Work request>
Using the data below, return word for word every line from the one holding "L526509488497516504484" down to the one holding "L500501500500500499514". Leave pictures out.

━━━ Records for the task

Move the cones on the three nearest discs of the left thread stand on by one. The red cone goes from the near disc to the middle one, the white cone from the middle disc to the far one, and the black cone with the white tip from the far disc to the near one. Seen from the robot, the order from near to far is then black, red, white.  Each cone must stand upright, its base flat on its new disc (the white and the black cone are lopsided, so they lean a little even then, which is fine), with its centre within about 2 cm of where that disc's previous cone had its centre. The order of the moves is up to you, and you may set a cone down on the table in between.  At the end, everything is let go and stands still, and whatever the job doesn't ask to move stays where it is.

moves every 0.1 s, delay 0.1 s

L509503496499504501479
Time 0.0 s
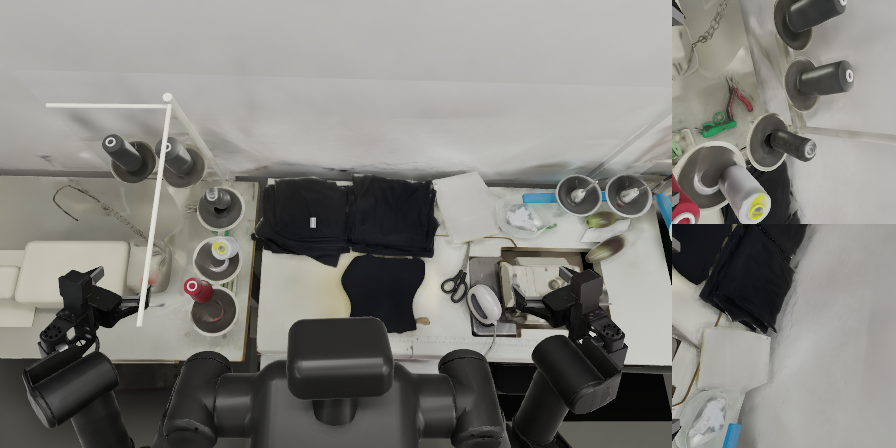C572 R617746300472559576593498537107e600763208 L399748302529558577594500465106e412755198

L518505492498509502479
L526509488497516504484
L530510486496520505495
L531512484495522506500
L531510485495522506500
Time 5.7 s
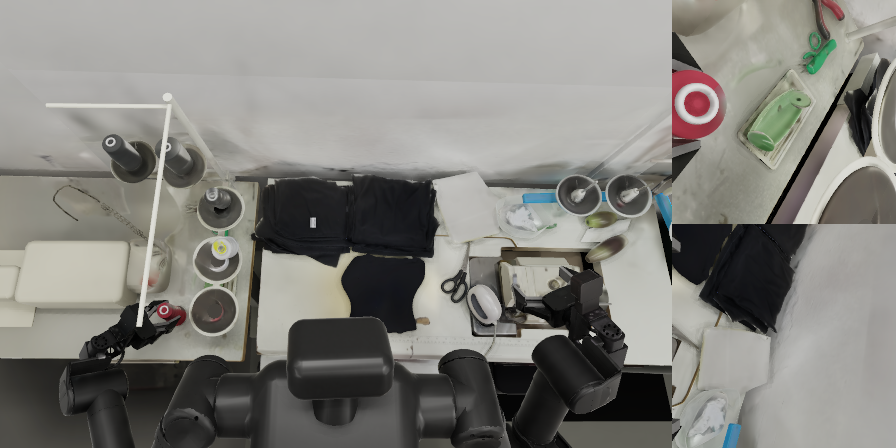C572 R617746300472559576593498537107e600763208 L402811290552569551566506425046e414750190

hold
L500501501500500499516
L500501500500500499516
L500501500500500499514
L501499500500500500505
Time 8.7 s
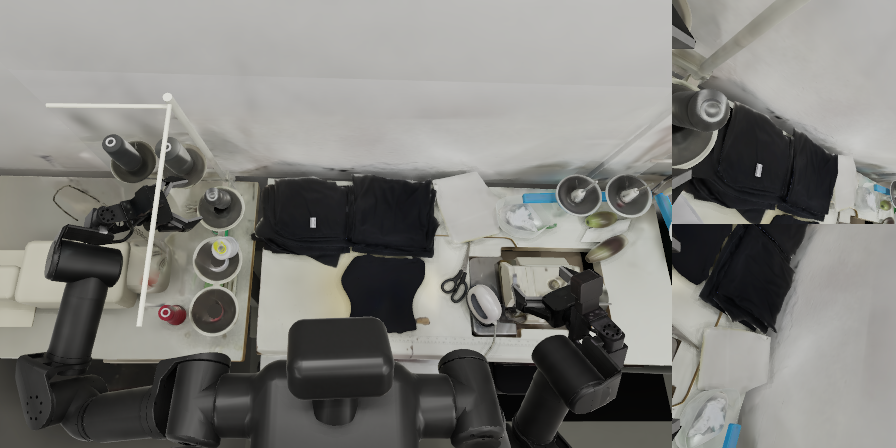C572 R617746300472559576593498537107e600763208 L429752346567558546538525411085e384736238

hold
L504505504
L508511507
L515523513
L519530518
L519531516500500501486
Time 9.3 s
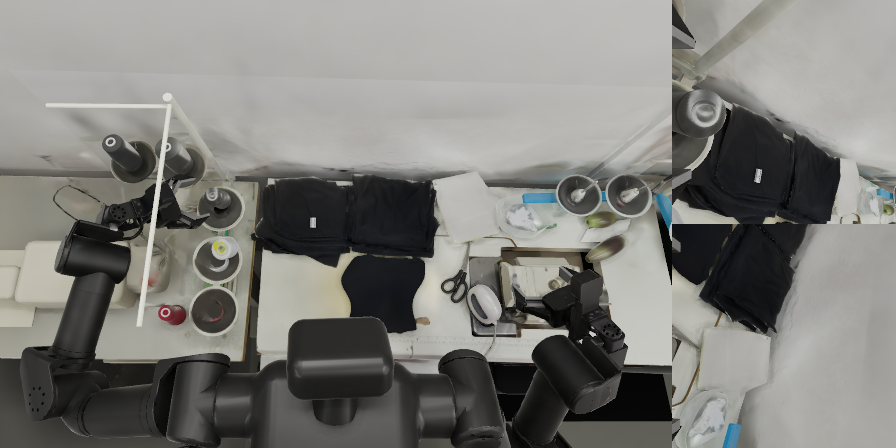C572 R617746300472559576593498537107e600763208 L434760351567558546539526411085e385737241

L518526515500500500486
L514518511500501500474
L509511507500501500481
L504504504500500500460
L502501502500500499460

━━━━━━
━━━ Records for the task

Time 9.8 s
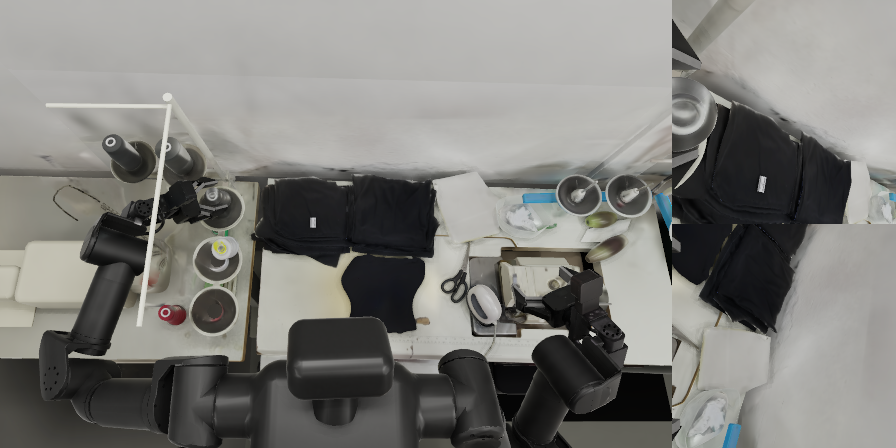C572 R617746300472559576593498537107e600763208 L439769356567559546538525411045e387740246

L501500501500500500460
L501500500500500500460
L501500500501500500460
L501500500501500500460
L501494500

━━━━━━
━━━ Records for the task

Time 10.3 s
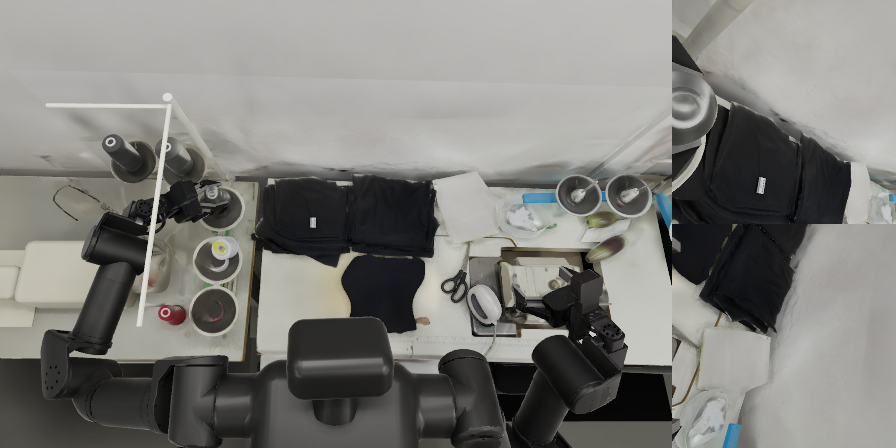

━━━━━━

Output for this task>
L526509488497516504484
L530510486496520505495
L531512484495522506500
L531510485495522506500
Time 5.7 s
C572 R617746300472559576593498537107e600763208 L402811290552569551566506425046e414750190

hold
L500501501500500499516
L500501500500500499516
L500501500500500499514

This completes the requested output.